This notebook can be found on github

Two-level atom driven by a noisy laser

In this example, we will show how one can treat phase noise of a laser either with a stochastic Schrödinger equation or a deterministic Master equation.

When a two-level atom is coherently driven by a laser, the laser is often assumed to be perfectly monochromatic. An atom addressed by such a coherent drive is described by the Hamiltonian (in a frame rotating at the laser frequency)

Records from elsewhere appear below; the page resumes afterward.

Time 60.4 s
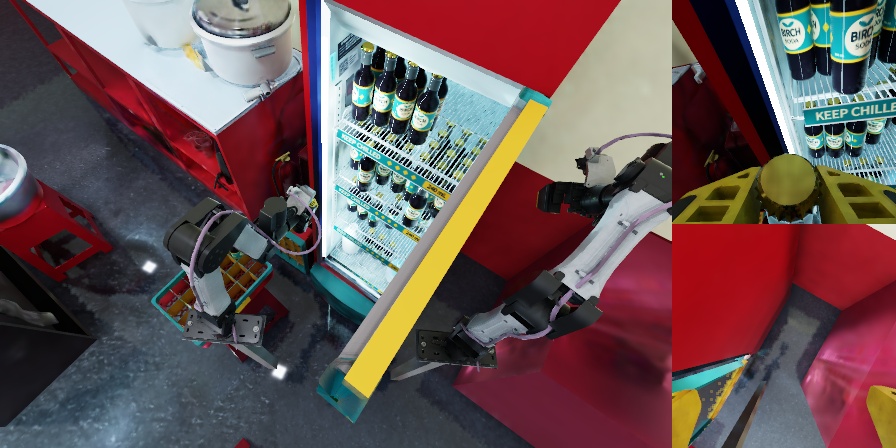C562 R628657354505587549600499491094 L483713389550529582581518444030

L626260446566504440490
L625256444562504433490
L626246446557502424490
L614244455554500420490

$H = \frac{\Delta}{2}\sigma^z + \eta\left(\sigma^+ + \sigma^-\right),$

where $\Delta$ is the detuning between the laser and the atomic transition frequency. The operators $\sigma^z, \sigma^+, \sigma^-$ are the atomic inversion, raising and lowering operators, respectively.

This model holds for a perfectly monochromatic laser. However, in reality the laser will be subject to some noise which it will imprint on the atom. If the laser is subject to frequency noise, we can add a stochastic term in the Hamiltonian,

$H^s = \frac{1}{2}\left(\Delta + \sqrt{\gamma}\xi(t)\right)\sigma^z + \eta\left(\sigma^+ + \sigma^-\right).$

Here, $\sqrt{\gamma}$ is the strength of the noise and $\xi(t)$ is a white noise term, i.e. $\langle \xi(t)\xi(t')\rangle = \delta(t-t')$.

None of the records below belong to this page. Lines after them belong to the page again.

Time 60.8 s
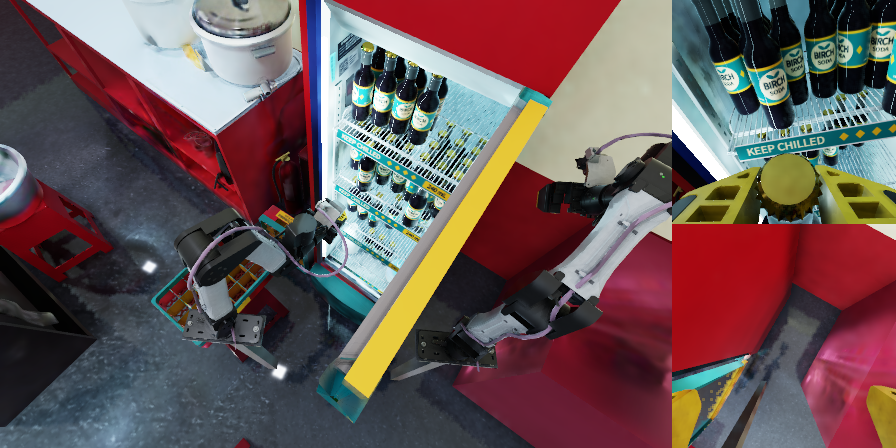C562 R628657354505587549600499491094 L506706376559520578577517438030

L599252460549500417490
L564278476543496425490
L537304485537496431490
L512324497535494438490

One can show, that when transforming the Von-Neumann equation with the Hamiltonian $H^s$ into Ito form and averaging over the noise, that the system can be modelled by the Master equation

$\dot{\rho} = i[\rho, H] + \mathcal{L}[\rho]$,


$\mathcal{L}[\rho] = \frac{\gamma}{8}\left(2\sigma^z\rho\sigma^z - \left(\sigma^z\right)^2\rho - \rho\left(\sigma^z\right)^2\right) = \frac{\gamma}{2}\left(\sigma^z\rho\sigma^z - \rho\right)$.

In the following, we will show this equivalence numerically, by first solving the stochastic Schrödinger equation with the Hamiltonian $H^s$ a number of times and then averaging. Afterwards we will solve the above master equation and compare the results. First, we load the libraries we need.

using QuantumOptics
using PyPlot

Then, we define the parameters and the basis of a single two-level atom as usual.

# Parameters
γ = 2.0
η = 1.5
Δ = 0.0
T = [0:0.1:10;]

# Basis and operators
b1 = SpinBasis(1//2)
sm = sigmam(b1)
sp = sigmap(b1)
sz = sigmaz(b1)

Finally, we define the Hamiltonian. Note, that we need to split it into the deterministic and stochastic terms.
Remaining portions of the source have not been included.